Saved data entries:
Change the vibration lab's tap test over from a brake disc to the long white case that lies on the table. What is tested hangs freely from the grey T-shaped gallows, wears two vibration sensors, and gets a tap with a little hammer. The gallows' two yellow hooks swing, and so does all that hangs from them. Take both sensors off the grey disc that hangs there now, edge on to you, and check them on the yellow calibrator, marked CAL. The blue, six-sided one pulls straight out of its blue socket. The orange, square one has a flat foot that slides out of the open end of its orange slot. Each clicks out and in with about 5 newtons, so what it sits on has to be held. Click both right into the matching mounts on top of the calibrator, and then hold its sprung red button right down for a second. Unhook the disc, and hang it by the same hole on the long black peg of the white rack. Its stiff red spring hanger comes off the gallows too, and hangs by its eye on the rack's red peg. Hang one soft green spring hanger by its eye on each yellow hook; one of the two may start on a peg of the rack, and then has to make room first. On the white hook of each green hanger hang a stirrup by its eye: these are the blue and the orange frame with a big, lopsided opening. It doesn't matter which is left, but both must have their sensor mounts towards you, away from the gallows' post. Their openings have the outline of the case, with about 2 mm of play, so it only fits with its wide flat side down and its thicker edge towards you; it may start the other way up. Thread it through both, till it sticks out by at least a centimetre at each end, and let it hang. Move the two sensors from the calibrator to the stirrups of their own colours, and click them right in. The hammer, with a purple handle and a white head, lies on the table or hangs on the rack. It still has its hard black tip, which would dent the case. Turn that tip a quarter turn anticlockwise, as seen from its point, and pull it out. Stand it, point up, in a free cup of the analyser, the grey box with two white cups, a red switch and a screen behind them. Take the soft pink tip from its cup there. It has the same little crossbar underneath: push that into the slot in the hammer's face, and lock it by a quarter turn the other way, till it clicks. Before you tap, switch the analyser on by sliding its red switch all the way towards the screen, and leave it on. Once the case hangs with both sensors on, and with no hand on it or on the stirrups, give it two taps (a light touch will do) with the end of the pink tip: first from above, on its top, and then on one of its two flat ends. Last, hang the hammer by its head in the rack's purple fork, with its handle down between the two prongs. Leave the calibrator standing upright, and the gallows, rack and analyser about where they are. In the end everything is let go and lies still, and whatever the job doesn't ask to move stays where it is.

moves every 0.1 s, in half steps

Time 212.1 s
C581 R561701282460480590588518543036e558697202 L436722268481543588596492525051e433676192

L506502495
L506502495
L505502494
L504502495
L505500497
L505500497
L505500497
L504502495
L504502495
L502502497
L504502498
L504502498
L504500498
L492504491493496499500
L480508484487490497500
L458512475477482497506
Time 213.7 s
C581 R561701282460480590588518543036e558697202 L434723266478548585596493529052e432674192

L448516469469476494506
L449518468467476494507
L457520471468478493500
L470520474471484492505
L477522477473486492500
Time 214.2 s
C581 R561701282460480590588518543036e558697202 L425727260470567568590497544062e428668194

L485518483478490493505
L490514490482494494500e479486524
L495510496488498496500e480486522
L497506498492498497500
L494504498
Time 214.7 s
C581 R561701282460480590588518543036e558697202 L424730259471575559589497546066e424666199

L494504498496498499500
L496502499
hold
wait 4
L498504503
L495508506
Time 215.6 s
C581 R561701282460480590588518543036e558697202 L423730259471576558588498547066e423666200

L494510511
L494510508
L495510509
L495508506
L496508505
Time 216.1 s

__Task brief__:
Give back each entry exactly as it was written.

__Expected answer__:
Change the vibration lab's tap test over from a brake disc to the long white case that lies on the table. What is tested hangs freely from the grey T-shaped gallows, wears two vibration sensors, and gets a tap with a little hammer. The gallows' two yellow hooks swing, and so does all that hangs from them. Take both sensors off the grey disc that hangs there now, edge on to you, and check them on the yellow calibrator, marked CAL. The blue, six-sided one pulls straight out of its blue socket. The orange, square one has a flat foot that slides out of the open end of its orange slot. Each clicks out and in with about 5 newtons, so what it sits on has to be held. Click both right into the matching mounts on top of the calibrator, and then hold its sprung red button right down for a second. Unhook the disc, and hang it by the same hole on the long black peg of the white rack. Its stiff red spring hanger comes off the gallows too, and hangs by its eye on the rack's red peg. Hang one soft green spring hanger by its eye on each yellow hook; one of the two may start on a peg of the rack, and then has to make room first. On the white hook of each green hanger hang a stirrup by its eye: these are the blue and the orange frame with a big, lopsided opening. It doesn't matter which is left, but both must have their sensor mounts towards you, away from the gallows' post. Their openings have the outline of the case, with about 2 mm of play, so it only fits with its wide flat side down and its thicker edge towards you; it may start the other way up. Thread it through both, till it sticks out by at least a centimetre at each end, and let it hang. Move the two sensors from the calibrator to the stirrups of their own colours, and click them right in. The hammer, with a purple handle and a white head, lies on the table or hangs on the rack. It still has its hard black tip, which would dent the case. Turn that tip a quarter turn anticlockwise, as seen from its point, and pull it out. Stand it, point up, in a free cup of the analyser, the grey box with two white cups, a red switch and a screen behind them. Take the soft pink tip from its cup there. It has the same little crossbar underneath: push that into the slot in the hammer's face, and lock it by a quarter turn the other way, till it clicks. Before you tap, switch the analyser on by sliding its red switch all the way towards the screen, and leave it on. Once the case hangs with both sensors on, and with no hand on it or on the stirrups, give it two taps (a light touch will do) with the end of the pink tip: first from above, on its top, and then on one of its two flat ends. Last, hang the hammer by its head in the rack's purple fork, with its handle down between the two prongs. Leave the calibrator standing upright, and the gallows, rack and analyser about where they are. In the end everything is let go and lies still, and whatever the job doesn't ask to move stays where it is.

moves every 0.1 s, in half steps

Time 212.1 s
C581 R561701282460480590588518543036e558697202 L436722268481543588596492525051e433676192

L506502495
L506502495
L505502494
L504502495
L505500497
L505500497
L505500497
L504502495
L504502495
L502502497
L504502498
L504502498
L504500498
L492504491493496499500
L480508484487490497500
L458512475477482497506
Time 213.7 s
C581 R561701282460480590588518543036e558697202 L434723266478548585596493529052e432674192

L448516469469476494506
L449518468467476494507
L457520471468478493500
L470520474471484492505
L477522477473486492500
Time 214.2 s
C581 R561701282460480590588518543036e558697202 L425727260470567568590497544062e428668194

L485518483478490493505
L490514490482494494500e479486524
L495510496488498496500e480486522
L497506498492498497500
L494504498
Time 214.7 s
C581 R561701282460480590588518543036e558697202 L424730259471575559589497546066e424666199

L494504498496498499500
L496502499
hold
wait 4
L498504503
L495508506
Time 215.6 s
C581 R561701282460480590588518543036e558697202 L423730259471576558588498547066e423666200

L494510511
L494510508
L495510509
L495508506
L496508505
Time 216.1 s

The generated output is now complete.